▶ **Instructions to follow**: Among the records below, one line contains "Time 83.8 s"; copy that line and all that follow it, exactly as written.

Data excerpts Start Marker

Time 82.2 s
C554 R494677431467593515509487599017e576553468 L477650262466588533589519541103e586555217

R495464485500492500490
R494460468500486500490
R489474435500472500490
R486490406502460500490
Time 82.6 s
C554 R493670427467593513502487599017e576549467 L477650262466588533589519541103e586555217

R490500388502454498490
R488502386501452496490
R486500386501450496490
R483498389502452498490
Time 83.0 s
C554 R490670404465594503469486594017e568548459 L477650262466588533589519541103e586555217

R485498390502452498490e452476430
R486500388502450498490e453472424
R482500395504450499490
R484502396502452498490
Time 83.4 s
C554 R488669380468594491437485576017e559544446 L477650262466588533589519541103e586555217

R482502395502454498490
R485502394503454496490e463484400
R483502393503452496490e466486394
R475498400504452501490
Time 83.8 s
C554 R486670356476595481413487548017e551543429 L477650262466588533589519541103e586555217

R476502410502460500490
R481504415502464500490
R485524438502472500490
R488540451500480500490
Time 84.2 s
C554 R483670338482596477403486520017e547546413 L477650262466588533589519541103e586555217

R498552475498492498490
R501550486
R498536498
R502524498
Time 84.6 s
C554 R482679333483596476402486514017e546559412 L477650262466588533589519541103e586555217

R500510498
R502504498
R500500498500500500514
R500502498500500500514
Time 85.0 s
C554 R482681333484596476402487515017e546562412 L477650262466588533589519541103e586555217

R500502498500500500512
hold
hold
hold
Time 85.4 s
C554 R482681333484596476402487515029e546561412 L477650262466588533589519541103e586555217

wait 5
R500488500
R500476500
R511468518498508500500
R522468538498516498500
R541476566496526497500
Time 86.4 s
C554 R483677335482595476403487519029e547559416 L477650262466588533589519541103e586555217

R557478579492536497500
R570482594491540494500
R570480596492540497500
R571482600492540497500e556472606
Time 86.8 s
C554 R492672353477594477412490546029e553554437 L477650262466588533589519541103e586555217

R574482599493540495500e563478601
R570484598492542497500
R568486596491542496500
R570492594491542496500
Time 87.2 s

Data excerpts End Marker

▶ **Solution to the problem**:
Time 83.8 s
C554 R486670356476595481413487548017e551543429 L477650262466588533589519541103e586555217

R476502410502460500490
R481504415502464500490
R485524438502472500490
R488540451500480500490
Time 84.2 s
C554 R483670338482596477403486520017e547546413 L477650262466588533589519541103e586555217

R498552475498492498490
R501550486
R498536498
R502524498
Time 84.6 s
C554 R482679333483596476402486514017e546559412 L477650262466588533589519541103e586555217

R500510498
R502504498
R500500498500500500514
R500502498500500500514
Time 85.0 s
C554 R482681333484596476402487515017e546562412 L477650262466588533589519541103e586555217

R500502498500500500512
hold
hold
hold
Time 85.4 s
C554 R482681333484596476402487515029e546561412 L477650262466588533589519541103e586555217

wait 5
R500488500
R500476500
R511468518498508500500
R522468538498516498500
R541476566496526497500
Time 86.4 s
C554 R483677335482595476403487519029e547559416 L477650262466588533589519541103e586555217

R557478579492536497500
R570482594491540494500
R570480596492540497500
R571482600492540497500e556472606
Time 86.8 s
C554 R492672353477594477412490546029e553554437 L477650262466588533589519541103e586555217

R574482599493540495500e563478601
R570484598492542497500
R568486596491542496500
R570492594491542496500
Time 87.2 s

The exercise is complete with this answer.